Do you know whether there are any issues with Macs, when it comes to the serial connection? Like MBP with an USB->USBc converter? (have seen the info on the page about macOS, just asking for experience)

I found it worked more smoothly than expected, a contrast with trying to work a serial connection to a Hunsn box. I used the cable which comes with the Deciso with an Apple USB A->C converter (A1632) but other converters should work. There are various apps on the app store. My preference after trying three is SerialTools. You can save a configuration document and start that. I think Apple's screen in Terminal works too.

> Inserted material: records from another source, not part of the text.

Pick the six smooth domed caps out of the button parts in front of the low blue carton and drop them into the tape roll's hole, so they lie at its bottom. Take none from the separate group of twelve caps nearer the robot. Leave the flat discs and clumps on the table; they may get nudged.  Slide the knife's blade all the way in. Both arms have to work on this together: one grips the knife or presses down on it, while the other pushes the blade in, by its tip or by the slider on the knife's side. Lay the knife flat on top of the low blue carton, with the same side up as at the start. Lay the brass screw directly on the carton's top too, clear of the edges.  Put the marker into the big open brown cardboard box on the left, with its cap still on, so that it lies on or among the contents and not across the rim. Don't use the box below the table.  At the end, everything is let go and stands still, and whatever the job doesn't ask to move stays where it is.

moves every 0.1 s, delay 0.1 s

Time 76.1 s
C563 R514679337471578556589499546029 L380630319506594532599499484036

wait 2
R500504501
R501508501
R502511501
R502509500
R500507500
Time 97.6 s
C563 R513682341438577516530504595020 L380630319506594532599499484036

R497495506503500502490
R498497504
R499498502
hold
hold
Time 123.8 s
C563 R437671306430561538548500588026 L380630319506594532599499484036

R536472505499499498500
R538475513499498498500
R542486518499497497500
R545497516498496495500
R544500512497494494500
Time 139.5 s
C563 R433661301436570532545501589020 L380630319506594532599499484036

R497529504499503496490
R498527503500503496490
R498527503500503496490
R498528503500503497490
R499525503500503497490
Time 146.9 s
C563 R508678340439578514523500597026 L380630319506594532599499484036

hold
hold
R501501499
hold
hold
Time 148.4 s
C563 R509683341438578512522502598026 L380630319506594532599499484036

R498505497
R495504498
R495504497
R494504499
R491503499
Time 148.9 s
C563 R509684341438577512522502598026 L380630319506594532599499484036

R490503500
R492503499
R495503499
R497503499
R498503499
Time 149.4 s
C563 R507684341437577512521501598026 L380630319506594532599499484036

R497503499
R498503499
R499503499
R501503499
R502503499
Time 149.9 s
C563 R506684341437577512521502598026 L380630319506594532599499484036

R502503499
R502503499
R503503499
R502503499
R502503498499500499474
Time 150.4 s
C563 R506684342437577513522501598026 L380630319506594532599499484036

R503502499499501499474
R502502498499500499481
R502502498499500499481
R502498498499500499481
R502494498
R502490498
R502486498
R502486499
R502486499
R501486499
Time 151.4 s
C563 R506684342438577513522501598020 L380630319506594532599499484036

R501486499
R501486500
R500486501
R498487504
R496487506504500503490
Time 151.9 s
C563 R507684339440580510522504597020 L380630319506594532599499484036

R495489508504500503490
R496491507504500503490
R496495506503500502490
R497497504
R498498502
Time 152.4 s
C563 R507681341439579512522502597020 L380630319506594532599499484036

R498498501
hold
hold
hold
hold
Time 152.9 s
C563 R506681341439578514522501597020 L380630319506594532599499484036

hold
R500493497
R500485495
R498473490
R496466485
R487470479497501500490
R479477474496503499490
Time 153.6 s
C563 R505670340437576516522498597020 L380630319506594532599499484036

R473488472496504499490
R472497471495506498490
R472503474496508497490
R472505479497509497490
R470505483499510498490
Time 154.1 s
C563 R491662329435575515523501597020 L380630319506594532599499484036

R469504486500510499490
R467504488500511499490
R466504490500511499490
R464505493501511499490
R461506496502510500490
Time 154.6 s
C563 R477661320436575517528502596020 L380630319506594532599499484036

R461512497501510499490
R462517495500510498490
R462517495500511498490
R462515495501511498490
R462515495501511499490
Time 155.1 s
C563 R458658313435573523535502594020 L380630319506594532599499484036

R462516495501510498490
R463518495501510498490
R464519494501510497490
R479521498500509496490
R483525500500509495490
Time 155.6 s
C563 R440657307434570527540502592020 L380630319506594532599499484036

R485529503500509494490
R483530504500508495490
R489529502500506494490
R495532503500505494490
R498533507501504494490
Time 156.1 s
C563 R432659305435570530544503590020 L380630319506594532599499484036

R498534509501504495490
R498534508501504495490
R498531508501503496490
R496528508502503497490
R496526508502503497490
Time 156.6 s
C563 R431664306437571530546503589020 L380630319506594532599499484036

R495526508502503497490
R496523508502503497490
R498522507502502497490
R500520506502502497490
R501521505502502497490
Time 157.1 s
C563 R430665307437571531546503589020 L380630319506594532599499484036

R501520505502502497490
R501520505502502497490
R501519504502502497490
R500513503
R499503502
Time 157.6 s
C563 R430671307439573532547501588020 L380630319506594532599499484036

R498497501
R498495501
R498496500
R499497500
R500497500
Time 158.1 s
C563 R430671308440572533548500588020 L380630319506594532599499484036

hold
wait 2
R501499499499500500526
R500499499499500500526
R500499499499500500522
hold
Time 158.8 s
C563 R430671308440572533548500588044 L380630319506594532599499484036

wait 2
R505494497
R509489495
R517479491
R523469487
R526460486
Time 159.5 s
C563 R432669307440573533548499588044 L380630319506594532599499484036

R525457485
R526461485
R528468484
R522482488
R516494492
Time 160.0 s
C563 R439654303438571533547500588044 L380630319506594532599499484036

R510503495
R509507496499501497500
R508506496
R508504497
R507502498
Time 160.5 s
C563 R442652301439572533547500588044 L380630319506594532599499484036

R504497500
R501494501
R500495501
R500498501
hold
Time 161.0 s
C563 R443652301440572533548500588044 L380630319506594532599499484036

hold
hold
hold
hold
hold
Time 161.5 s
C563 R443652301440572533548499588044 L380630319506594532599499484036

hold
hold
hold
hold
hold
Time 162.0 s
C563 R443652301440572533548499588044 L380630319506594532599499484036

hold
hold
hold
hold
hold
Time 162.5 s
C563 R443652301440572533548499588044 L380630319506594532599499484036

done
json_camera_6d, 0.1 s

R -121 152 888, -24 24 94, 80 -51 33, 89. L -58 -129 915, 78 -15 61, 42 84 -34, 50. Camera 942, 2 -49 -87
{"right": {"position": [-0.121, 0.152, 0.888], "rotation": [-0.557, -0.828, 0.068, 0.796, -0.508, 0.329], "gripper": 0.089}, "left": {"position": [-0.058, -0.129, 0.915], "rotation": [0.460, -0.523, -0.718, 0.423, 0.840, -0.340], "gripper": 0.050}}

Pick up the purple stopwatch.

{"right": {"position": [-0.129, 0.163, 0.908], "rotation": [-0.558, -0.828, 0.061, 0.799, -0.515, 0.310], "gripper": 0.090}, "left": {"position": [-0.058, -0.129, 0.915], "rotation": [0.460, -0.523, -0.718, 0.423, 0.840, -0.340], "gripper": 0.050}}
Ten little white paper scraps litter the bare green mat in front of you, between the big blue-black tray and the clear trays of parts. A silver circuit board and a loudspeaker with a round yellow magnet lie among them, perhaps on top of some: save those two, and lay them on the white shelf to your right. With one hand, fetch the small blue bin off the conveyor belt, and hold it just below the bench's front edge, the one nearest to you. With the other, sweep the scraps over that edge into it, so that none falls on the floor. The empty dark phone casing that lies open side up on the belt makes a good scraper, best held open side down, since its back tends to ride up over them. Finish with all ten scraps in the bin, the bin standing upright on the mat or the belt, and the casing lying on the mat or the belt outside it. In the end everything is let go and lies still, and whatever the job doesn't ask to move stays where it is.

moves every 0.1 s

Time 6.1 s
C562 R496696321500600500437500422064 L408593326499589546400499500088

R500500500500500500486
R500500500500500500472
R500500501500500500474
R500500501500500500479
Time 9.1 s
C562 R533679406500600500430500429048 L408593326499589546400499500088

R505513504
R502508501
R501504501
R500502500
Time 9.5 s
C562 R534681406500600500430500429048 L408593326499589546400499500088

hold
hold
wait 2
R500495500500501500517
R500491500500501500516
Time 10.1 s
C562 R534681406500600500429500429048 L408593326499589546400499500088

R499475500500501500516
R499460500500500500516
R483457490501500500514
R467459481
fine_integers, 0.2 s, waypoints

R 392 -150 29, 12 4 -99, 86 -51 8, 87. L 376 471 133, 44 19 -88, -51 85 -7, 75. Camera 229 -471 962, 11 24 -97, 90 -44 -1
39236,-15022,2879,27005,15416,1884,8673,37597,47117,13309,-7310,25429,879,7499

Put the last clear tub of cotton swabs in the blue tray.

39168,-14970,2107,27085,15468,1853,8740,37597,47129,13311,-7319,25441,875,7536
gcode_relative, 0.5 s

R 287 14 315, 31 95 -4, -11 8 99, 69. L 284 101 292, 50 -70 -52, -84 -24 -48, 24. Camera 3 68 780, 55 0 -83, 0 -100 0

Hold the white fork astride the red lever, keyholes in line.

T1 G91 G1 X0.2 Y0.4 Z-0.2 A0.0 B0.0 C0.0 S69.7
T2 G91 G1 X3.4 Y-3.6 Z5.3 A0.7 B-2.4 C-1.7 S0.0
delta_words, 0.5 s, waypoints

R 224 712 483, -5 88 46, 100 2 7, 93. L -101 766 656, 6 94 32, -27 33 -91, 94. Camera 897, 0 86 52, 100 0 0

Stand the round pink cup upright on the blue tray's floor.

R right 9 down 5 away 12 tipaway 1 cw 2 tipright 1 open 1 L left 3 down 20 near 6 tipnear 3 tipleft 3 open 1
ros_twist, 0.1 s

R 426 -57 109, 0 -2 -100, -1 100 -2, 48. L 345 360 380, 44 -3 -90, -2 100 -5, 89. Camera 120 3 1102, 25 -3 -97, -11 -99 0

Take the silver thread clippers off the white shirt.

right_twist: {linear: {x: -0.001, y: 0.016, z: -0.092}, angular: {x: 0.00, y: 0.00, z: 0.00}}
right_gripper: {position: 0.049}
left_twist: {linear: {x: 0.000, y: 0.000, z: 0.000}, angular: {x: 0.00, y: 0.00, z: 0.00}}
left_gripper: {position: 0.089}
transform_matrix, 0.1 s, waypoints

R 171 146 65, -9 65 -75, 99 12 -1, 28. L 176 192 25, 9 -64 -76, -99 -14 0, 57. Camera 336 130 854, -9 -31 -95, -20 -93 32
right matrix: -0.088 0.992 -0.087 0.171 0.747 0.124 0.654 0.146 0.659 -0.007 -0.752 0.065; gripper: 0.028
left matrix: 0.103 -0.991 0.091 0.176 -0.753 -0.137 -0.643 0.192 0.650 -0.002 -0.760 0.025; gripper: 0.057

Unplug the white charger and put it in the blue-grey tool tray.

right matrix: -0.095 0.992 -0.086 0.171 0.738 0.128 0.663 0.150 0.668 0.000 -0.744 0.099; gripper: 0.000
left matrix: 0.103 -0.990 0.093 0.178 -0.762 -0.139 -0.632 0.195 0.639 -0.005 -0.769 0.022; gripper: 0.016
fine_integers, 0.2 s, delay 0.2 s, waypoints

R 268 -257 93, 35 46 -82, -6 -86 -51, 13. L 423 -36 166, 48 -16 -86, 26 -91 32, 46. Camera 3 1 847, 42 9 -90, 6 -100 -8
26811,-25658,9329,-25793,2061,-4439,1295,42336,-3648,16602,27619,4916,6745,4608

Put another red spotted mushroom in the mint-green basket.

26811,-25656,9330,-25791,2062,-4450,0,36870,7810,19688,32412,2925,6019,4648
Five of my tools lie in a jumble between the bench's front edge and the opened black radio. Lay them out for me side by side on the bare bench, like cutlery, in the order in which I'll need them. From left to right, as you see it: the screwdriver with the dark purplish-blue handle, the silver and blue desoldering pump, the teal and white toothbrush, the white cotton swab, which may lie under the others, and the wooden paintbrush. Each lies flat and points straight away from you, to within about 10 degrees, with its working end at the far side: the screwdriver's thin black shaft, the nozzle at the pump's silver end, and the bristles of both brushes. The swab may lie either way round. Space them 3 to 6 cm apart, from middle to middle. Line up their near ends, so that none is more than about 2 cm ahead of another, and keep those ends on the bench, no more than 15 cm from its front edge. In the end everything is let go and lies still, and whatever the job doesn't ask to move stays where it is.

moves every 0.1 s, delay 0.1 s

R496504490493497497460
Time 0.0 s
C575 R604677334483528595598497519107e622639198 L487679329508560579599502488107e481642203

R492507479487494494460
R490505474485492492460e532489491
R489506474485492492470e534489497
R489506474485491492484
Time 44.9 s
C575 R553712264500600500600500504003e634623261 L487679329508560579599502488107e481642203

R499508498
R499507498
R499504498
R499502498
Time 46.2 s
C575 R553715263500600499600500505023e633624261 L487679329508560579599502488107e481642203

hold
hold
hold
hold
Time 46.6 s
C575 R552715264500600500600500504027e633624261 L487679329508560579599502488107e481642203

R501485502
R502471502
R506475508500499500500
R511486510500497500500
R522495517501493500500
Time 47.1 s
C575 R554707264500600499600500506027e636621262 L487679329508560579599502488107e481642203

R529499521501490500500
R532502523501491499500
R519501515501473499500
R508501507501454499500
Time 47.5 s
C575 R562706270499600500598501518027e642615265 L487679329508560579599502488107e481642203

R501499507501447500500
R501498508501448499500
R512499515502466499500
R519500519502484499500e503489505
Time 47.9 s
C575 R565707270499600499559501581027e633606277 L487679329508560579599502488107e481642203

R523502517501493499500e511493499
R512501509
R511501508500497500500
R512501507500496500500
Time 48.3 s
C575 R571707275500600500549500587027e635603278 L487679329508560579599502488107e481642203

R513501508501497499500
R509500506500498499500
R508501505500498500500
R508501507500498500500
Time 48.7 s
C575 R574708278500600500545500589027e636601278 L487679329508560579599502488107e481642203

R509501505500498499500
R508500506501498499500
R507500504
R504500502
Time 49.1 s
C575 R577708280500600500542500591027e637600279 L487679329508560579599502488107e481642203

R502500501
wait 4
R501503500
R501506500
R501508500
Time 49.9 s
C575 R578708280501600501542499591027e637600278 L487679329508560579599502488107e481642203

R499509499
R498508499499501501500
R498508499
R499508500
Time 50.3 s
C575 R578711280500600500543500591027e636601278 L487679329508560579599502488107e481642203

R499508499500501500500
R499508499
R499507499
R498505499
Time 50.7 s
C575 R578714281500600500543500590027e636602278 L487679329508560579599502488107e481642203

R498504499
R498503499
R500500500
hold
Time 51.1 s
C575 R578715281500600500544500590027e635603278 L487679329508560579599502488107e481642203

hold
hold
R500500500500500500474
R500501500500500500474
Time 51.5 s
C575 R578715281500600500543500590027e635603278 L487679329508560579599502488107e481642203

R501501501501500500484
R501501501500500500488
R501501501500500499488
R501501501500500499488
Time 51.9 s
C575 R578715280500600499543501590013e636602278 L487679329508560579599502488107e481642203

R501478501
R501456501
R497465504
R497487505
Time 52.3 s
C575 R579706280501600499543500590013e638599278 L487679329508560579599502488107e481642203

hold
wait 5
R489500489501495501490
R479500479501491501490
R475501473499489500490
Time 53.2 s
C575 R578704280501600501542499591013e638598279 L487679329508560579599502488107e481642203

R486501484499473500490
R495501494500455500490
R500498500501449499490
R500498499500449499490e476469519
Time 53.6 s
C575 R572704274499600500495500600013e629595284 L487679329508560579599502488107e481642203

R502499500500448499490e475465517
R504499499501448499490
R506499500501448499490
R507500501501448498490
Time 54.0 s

My wife raised that she could not reach a NZ web site, miwoollies.com, with whom we have dealt occasionally over many years. I found I could, then realised I was still on the VPN so obviously Qfeeds was stopping her, which proved true. The address in question is 192.200.160.14 which threat lookup shows to be Bigcommerce Inc. This is the same site, different IP,  I raised a few days ago when she was trying to reach the Australian luxury goods site Oroton, although the problem was less important then. The relevant list is James Brine Bruteforce IPs feed

As we discussed before, bigcommerce is used by both legitimate and non-legitimate players. Is the solution to whitelist selected IPs as they arise, in floating rules? If I install a VPN on her machine she will probably wind up leaving it on, bypassing Qfeeds. Is the bigcommerce listing open to refinement?

Coincidentally I have this evening (my time) received an alert from haveibeenpwned about an aggregated list from Synthient last April, in which list an email and password appear. Given that list gathers previous material the alert probably repeats previous rather than being new. In any case, without knowing the breach source there is really nothing to do if passwords are strong and never reused. Criminals are not going to expend centuries trying to brute-force long random strings and state actors would not be interested in me.

This is still in the vein of saying of course my e-mail is known, and in some cases they can see the lock (hashed password) but breaking it is another matter so why jump on hearing someone else knows my email and a singular lock? If it were to something critical then I will hear from the organisation and can act as a precaution, though all critical assets have 2FA anyway.

While other people may have a different view, I am not seeing credential monitoring as worth the investment unless it can tell me precisely on which site the breach occurred.

Edit to add: I am my own e-mail provider, and have for many years kept anything important out of e-mail unless the message itself has strong encryption.